Debt Commentary – October 2016
| ||31-Oct-16 ||30-Sep-16 ||Change (bps) |
|10 Year Benchmark Yield (s.a)
|10 Year AAA (PSU) (ann)
|5 Year AAA (PSU) (ann)
|3 Month T Bill
|3 Month CD
|12 Month CD
|10 Year AAA Spread
|5 Year AAA Spread
Sovereign bond market remained subdued, for most part of the month, after the initial rally post the rate cut by RBI as the continued uncertainty on global factors weighed on market sentiments. Globally, markets were preparing themselves for the upcoming FOMC meeting and the US Presidential elections as both the events hold profound implications for markets. Tracking these cues, domestic sentiment remained subdued, as investors unwilling to take any major bet on rate movement, especially after the strong rally witnessed in the last couple of months.

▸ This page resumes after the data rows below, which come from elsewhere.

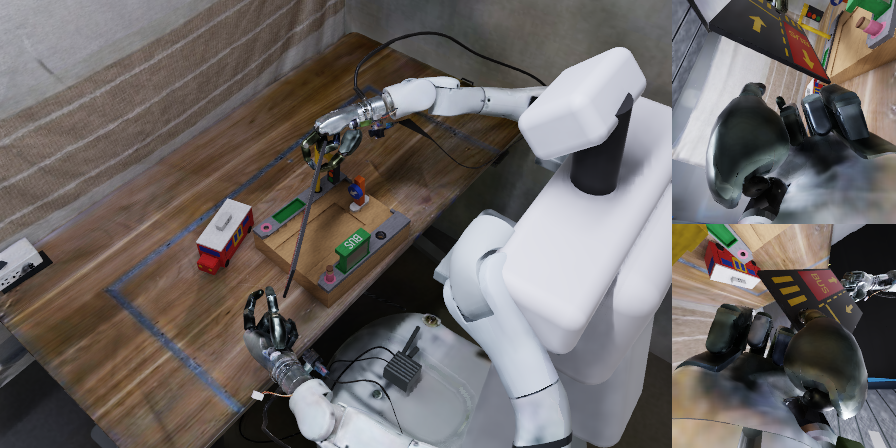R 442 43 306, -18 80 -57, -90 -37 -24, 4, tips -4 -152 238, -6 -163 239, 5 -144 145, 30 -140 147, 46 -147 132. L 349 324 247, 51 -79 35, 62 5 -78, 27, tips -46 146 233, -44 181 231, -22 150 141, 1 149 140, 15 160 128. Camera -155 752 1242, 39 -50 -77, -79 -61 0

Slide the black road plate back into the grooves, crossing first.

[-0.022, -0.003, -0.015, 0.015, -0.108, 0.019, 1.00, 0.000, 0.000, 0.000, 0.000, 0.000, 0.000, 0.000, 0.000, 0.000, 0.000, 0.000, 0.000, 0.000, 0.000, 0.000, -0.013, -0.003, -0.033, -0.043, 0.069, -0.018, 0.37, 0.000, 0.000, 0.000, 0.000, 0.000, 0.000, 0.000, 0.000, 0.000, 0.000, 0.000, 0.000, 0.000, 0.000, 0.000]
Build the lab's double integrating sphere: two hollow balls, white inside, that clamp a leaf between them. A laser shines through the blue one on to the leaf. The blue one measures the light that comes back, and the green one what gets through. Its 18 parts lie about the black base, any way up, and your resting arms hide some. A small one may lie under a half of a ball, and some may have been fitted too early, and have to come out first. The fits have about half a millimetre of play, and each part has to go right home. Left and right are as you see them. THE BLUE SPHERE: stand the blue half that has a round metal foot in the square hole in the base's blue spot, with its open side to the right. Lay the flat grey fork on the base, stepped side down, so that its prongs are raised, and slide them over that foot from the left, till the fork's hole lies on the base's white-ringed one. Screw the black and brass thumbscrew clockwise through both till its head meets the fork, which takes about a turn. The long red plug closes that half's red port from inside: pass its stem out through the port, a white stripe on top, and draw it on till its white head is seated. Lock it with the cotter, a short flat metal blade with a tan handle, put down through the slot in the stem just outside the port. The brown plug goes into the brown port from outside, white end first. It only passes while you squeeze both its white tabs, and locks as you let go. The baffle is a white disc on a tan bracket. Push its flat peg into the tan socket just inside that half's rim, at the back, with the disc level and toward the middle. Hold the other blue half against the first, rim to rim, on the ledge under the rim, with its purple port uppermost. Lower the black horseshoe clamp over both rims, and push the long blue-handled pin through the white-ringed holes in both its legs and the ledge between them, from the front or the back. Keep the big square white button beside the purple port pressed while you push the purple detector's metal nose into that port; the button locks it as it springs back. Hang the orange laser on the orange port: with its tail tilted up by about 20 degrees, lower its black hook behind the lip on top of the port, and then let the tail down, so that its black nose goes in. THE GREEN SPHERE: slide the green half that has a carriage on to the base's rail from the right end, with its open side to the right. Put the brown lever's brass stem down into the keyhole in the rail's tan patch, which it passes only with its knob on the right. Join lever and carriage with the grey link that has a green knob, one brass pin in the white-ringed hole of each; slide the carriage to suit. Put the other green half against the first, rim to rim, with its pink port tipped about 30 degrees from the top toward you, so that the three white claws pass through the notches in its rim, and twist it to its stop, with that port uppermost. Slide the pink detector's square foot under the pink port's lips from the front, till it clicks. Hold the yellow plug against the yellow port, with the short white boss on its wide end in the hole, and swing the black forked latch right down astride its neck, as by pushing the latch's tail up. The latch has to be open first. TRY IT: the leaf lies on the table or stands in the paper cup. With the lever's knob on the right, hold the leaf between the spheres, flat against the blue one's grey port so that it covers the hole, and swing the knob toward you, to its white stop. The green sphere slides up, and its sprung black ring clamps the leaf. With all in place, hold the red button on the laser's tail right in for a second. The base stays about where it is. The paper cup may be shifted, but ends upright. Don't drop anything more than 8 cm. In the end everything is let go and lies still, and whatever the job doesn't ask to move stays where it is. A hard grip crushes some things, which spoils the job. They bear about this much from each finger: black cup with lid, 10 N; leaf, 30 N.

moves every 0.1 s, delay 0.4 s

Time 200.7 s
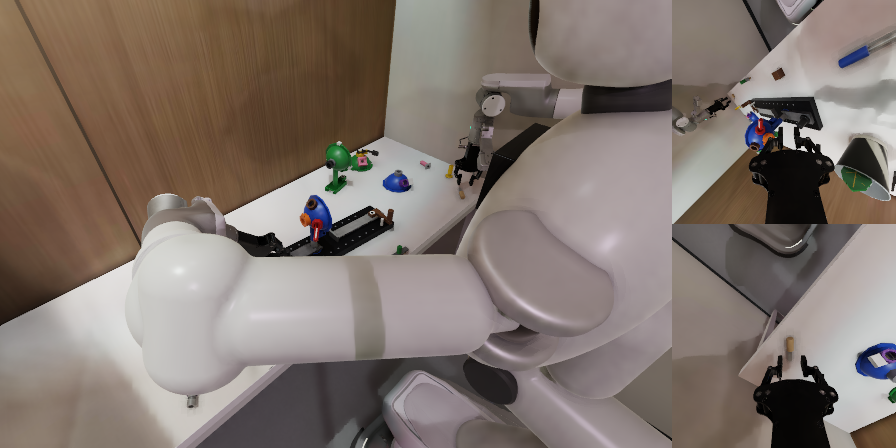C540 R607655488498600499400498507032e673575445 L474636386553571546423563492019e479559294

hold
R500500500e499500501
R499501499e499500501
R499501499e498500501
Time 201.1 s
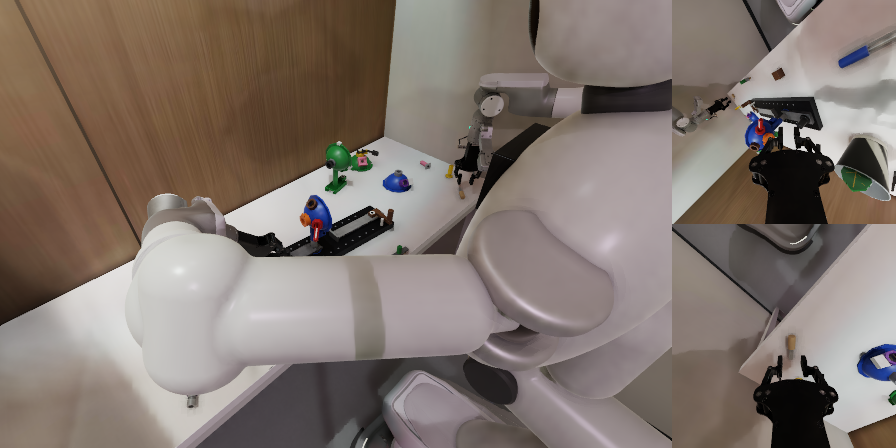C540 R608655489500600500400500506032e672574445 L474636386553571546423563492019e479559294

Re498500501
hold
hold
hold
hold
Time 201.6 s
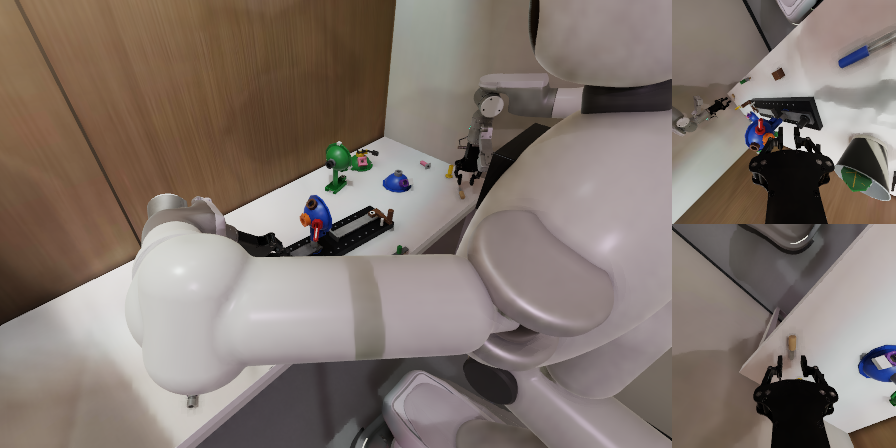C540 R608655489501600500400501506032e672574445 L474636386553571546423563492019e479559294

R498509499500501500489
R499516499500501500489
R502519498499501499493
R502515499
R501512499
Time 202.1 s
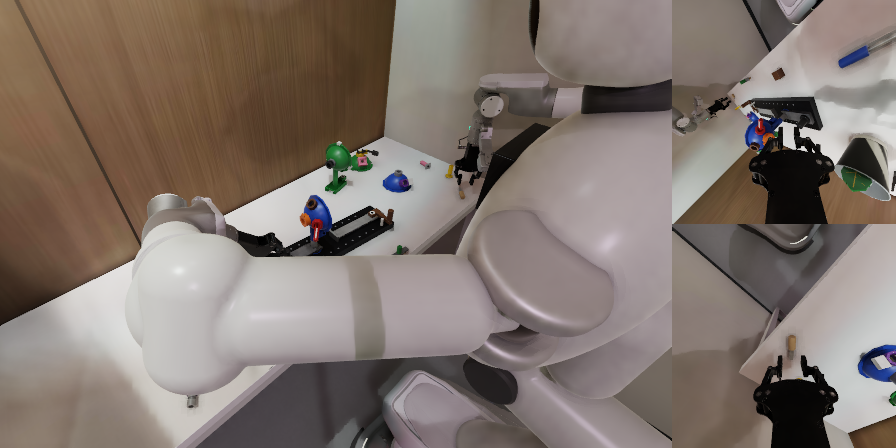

Nevertheless, the for the period under review, the 10year benchmark yield (new) eased marginally by 3 bps to close at 6.79%. The corporate bond yields remained range bound, with 10year AAA yields moving up by 2 bps, while the 5year AAA bond yields easing by 6 bps. The yields on the money market instruments at the shorter end moved up partly as a result of delayed response by RBI on liquidity easing through OMO. While the 3 month CD yields moved up by around 6 bps, the 1 year CD yields moved up by around 15 bps.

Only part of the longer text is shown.